Now, my wife is from Dublin, which has always allowed me to exercise culchie privilege when it comes to this sort of thing. I have tried to convince her that I’m a down-home, salt-of-the-earth nature boy filled with rural lore and folksy proverbs. I’ve licked my finger, held it aloft and made pronouncements about wind direction (“It’s coming from the sky”), delivered confident statements about how the weather is affecting various crops (maize, tobacco, pasta, oysters) or given plausible-sounding reasons for the behaviour of wildlife (“Ah, I see the rabbits are ripening” or “See how that flock of geese is drawn by the moon’s gravitational pull”).

The truth, however, is that all I know about farming/ nature/“outside” comes from YouTube videos of funny animals and childhood visits to my grandparents’ farm, an orderly place akin to Downton Abbey when compared to this farm’s recreation of HBO prison drama Oz.

The horse came up to the fence, his eyes burning red (I may have imagined this), his limbs flailing as though he was itching to hoof someone.

“Dieeeee!” he whinnied (or something to that effect).

“Sh-should I feed him?” asked my wife nervously.

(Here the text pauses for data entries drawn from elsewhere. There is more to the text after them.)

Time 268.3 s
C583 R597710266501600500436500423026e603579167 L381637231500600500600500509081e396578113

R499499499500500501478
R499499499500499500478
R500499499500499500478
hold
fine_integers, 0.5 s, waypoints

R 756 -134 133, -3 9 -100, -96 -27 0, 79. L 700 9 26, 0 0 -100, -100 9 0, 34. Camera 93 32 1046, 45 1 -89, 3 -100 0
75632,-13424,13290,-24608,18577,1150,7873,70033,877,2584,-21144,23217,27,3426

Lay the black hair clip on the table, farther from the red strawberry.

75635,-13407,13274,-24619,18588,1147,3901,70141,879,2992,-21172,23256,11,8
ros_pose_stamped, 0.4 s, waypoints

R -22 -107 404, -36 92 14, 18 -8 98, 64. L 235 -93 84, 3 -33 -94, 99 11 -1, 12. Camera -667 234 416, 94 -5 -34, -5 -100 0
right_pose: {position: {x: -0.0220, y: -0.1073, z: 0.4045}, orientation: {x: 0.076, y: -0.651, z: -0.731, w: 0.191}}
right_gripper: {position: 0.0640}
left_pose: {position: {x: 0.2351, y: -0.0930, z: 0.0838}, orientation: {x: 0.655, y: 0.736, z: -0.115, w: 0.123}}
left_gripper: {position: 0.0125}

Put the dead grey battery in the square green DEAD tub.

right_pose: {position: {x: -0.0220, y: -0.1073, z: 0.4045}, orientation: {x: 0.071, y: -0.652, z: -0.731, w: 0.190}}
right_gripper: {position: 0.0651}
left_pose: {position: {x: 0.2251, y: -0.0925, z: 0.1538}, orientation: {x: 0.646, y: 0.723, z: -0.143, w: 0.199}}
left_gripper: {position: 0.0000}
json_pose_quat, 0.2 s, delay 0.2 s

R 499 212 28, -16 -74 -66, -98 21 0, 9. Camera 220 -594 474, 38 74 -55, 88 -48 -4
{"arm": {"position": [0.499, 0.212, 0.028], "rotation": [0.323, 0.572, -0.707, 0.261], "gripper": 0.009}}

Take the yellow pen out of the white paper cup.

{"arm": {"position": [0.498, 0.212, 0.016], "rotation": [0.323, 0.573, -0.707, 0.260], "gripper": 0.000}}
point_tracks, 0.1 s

“Sure,” I said, backing away. “The common horse likes to be fed in the wild by ladies.” At this point the horse took a substantial bite out of the wooden gate. He chewed nonchalantly, then spat it out, before taking another bite and chewing again, all the while staring at us like Samuel L Jackson in Pulp Fiction.

“How long before he chews the fence away?” asked my wife, but I was already a hundred yards down the road.

“I just felt like having a run,” I said later when she caught up with me back at the car. “Sometimes country folk need to run off the smoke and smog of the big city.”

Reassessment

In truth, however, this crazy farm had caused me to reassess what little I knew about farming and animals in general. My conclusions?

A: small dogs, if they spoke, would speak in New York gangster accents like Jimmy Cagney.

B: I need to learn more about the food chain. Horses eat goats, which eat sheep, which eat ducks . . . but what do ducks eat?

C: the farmer who owned that farm (if it’s not an autonomous collective run for and by animals) would happily have put all his animals, and possibly stray tourists, into the same burger. I’m certain of it.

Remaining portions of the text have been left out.